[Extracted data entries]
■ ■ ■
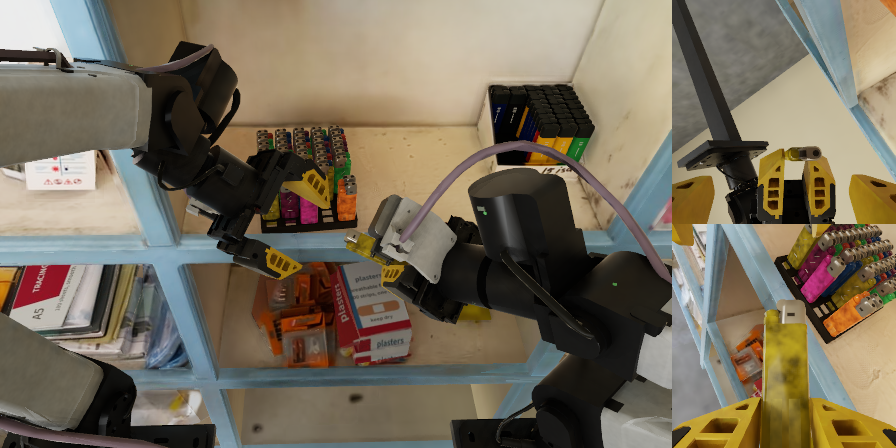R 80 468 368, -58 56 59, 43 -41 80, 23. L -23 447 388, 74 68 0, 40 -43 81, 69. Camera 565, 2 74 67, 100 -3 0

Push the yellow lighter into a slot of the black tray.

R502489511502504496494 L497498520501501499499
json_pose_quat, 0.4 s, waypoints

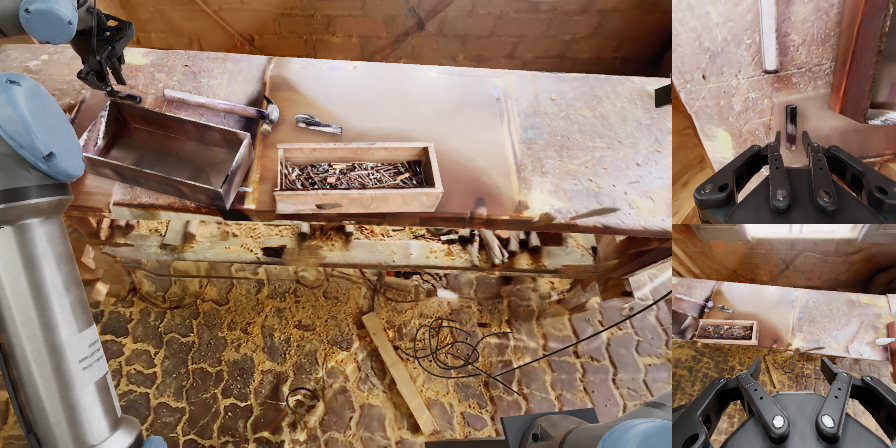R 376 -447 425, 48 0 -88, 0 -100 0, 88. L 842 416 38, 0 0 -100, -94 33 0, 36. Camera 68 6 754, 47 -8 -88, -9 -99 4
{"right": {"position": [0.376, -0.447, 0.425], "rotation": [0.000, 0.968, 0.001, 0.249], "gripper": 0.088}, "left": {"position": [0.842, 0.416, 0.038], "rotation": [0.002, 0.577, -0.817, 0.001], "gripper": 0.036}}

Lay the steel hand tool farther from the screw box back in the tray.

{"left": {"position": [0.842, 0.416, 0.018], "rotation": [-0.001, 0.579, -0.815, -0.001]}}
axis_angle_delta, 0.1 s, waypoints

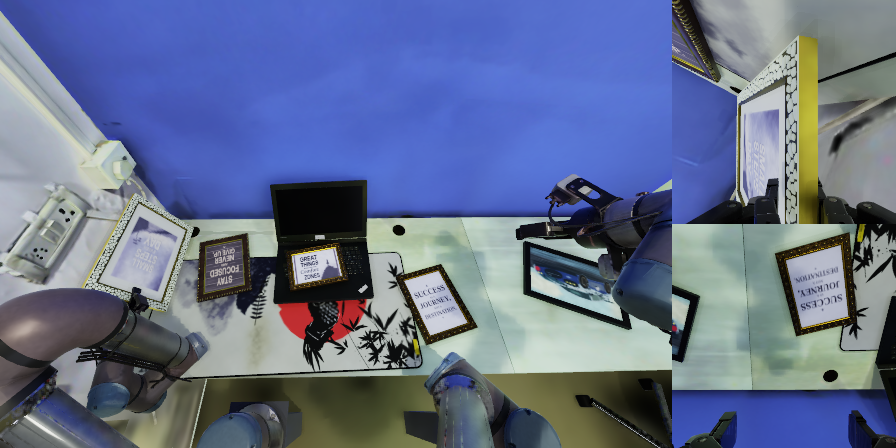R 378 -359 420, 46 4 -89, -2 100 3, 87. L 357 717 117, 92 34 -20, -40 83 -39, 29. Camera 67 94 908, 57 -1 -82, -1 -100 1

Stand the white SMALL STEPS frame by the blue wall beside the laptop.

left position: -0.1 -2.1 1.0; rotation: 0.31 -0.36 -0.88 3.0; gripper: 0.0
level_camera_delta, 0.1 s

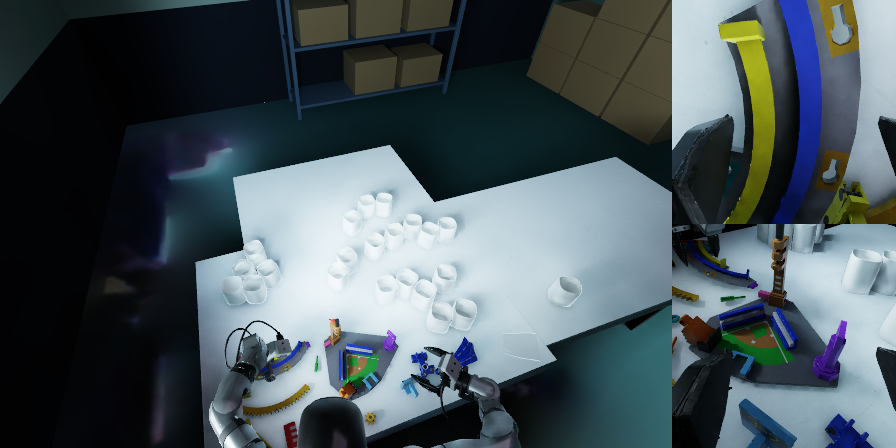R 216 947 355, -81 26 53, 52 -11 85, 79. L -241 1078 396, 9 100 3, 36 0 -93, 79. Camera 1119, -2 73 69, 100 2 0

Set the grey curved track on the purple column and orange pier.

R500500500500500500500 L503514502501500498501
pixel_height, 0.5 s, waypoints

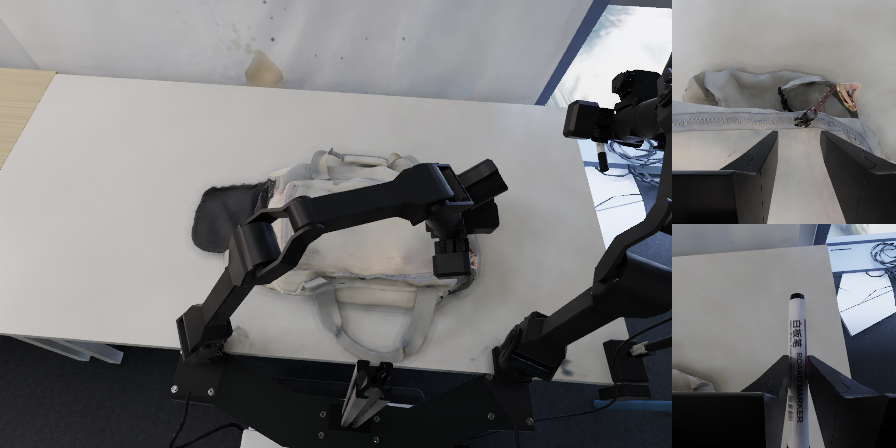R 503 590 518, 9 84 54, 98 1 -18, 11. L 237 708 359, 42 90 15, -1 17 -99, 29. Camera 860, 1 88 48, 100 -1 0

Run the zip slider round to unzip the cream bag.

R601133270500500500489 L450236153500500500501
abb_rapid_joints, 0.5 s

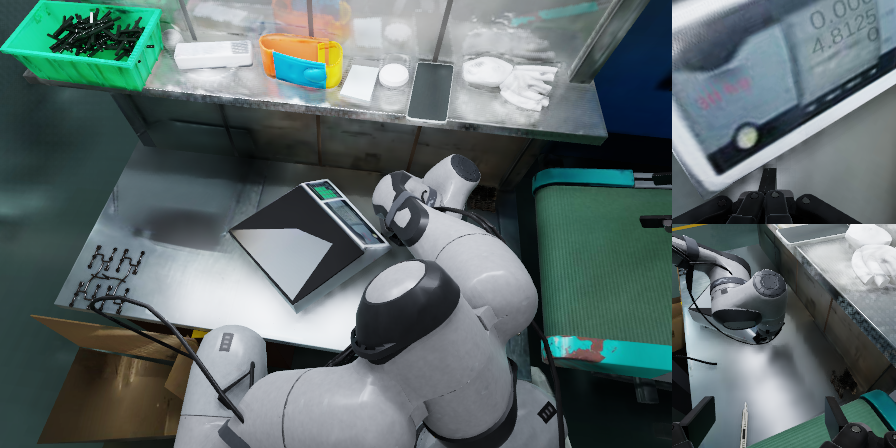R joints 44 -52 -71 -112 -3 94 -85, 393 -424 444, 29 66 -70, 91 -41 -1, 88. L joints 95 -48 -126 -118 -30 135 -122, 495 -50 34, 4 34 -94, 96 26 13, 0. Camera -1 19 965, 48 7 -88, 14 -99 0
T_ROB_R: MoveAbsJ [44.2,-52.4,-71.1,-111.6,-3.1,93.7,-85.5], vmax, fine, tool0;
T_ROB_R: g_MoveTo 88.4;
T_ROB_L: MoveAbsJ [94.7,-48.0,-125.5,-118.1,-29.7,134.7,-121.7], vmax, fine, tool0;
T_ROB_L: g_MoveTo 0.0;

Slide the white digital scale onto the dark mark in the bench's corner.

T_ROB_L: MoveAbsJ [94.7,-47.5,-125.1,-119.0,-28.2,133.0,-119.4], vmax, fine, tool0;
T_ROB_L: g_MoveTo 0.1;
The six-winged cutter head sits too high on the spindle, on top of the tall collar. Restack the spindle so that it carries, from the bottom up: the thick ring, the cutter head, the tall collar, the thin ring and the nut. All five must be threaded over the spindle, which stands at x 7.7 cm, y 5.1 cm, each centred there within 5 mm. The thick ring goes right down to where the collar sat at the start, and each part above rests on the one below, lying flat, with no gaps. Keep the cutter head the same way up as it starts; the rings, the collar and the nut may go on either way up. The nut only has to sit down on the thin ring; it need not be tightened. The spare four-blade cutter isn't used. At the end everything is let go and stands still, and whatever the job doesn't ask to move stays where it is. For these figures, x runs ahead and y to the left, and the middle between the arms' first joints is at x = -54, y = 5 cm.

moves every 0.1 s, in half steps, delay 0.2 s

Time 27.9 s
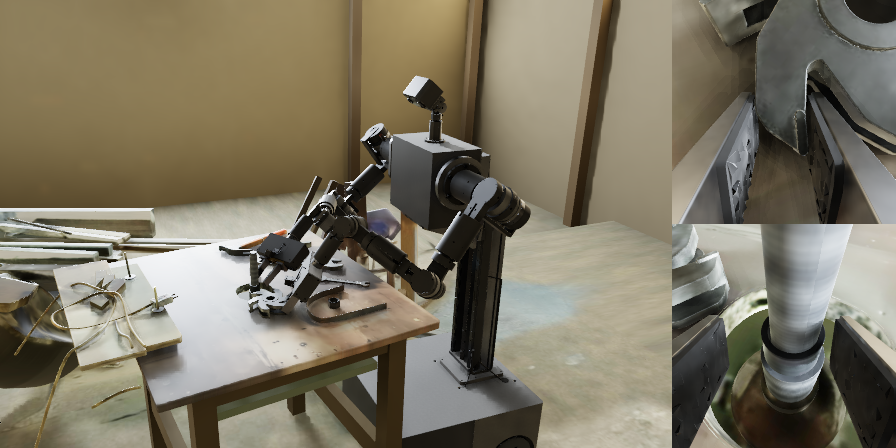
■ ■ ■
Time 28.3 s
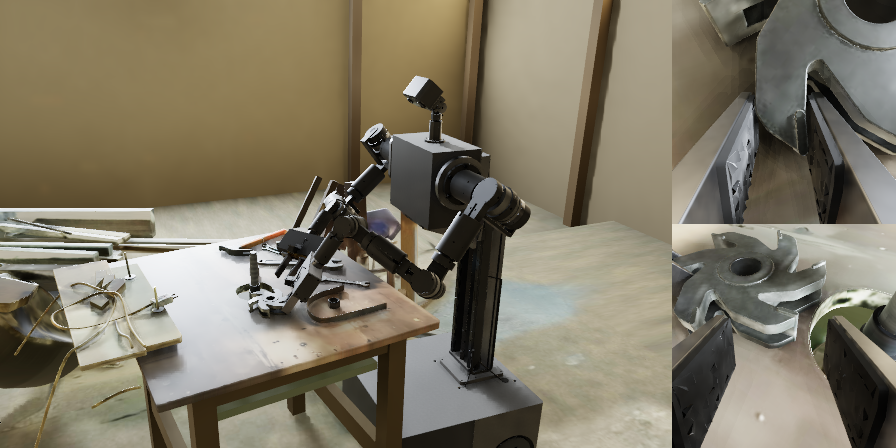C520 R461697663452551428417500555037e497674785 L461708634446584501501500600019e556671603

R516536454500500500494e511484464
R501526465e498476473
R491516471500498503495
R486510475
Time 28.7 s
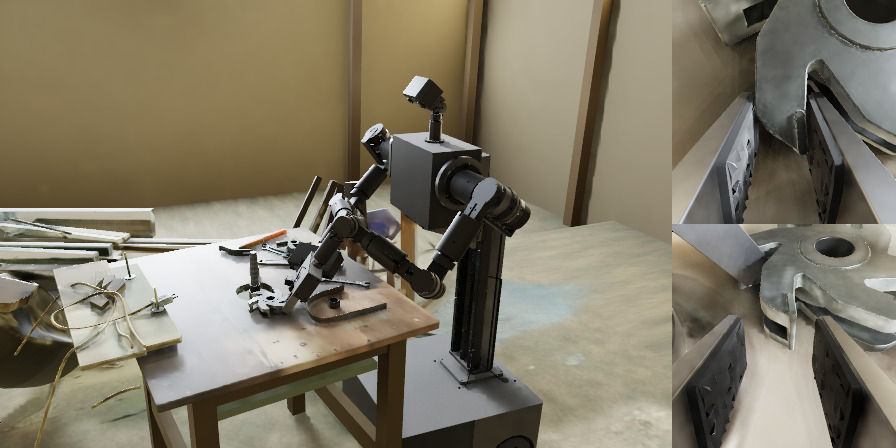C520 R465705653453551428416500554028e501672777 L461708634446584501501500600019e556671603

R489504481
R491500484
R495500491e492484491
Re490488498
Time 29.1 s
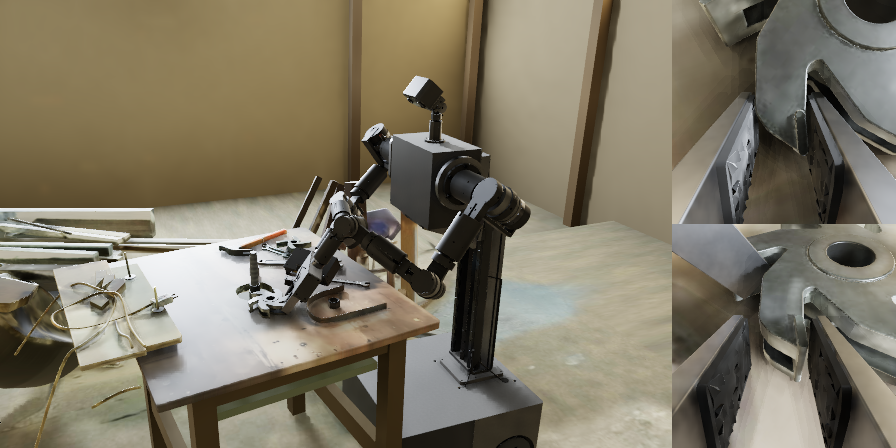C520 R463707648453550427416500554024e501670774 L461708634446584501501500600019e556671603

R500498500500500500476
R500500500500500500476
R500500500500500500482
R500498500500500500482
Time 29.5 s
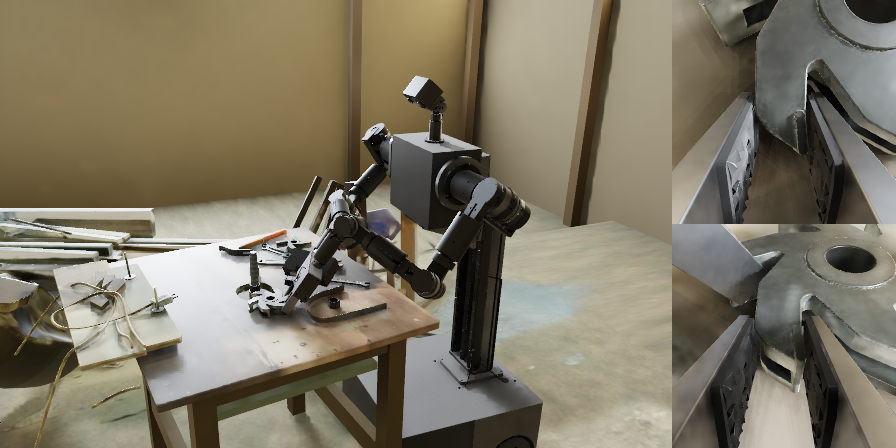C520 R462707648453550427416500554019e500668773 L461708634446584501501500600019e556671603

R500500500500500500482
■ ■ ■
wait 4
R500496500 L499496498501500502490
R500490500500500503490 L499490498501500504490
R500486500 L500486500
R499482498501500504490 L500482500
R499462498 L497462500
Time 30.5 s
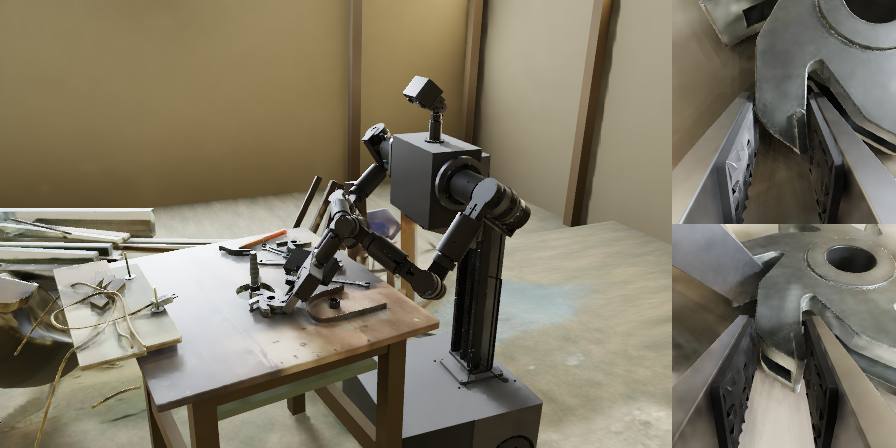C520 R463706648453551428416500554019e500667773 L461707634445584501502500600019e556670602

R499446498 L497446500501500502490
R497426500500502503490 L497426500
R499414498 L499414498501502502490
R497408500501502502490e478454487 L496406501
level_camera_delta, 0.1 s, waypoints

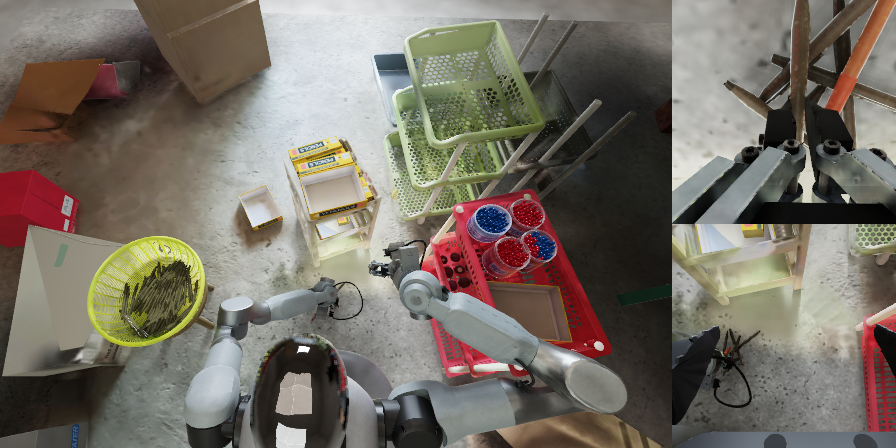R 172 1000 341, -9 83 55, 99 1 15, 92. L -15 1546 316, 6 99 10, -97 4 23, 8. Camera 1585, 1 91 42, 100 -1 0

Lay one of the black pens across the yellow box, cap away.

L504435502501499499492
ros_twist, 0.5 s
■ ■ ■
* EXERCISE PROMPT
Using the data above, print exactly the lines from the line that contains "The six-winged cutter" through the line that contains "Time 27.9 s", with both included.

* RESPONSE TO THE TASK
The six-winged cutter head sits too high on the spindle, on top of the tall collar. Restack the spindle so that it carries, from the bottom up: the thick ring, the cutter head, the tall collar, the thin ring and the nut. All five must be threaded over the spindle, which stands at x 7.7 cm, y 5.1 cm, each centred there within 5 mm. The thick ring goes right down to where the collar sat at the start, and each part above rests on the one below, lying flat, with no gaps. Keep the cutter head the same way up as it starts; the rings, the collar and the nut may go on either way up. The nut only has to sit down on the thin ring; it need not be tightened. The spare four-blade cutter isn't used. At the end everything is let go and stands still, and whatever the job doesn't ask to move stays where it is. For these figures, x runs ahead and y to the left, and the middle between the arms' first joints is at x = -54, y = 5 cm.

moves every 0.1 s, in half steps, delay 0.2 s

Time 27.9 s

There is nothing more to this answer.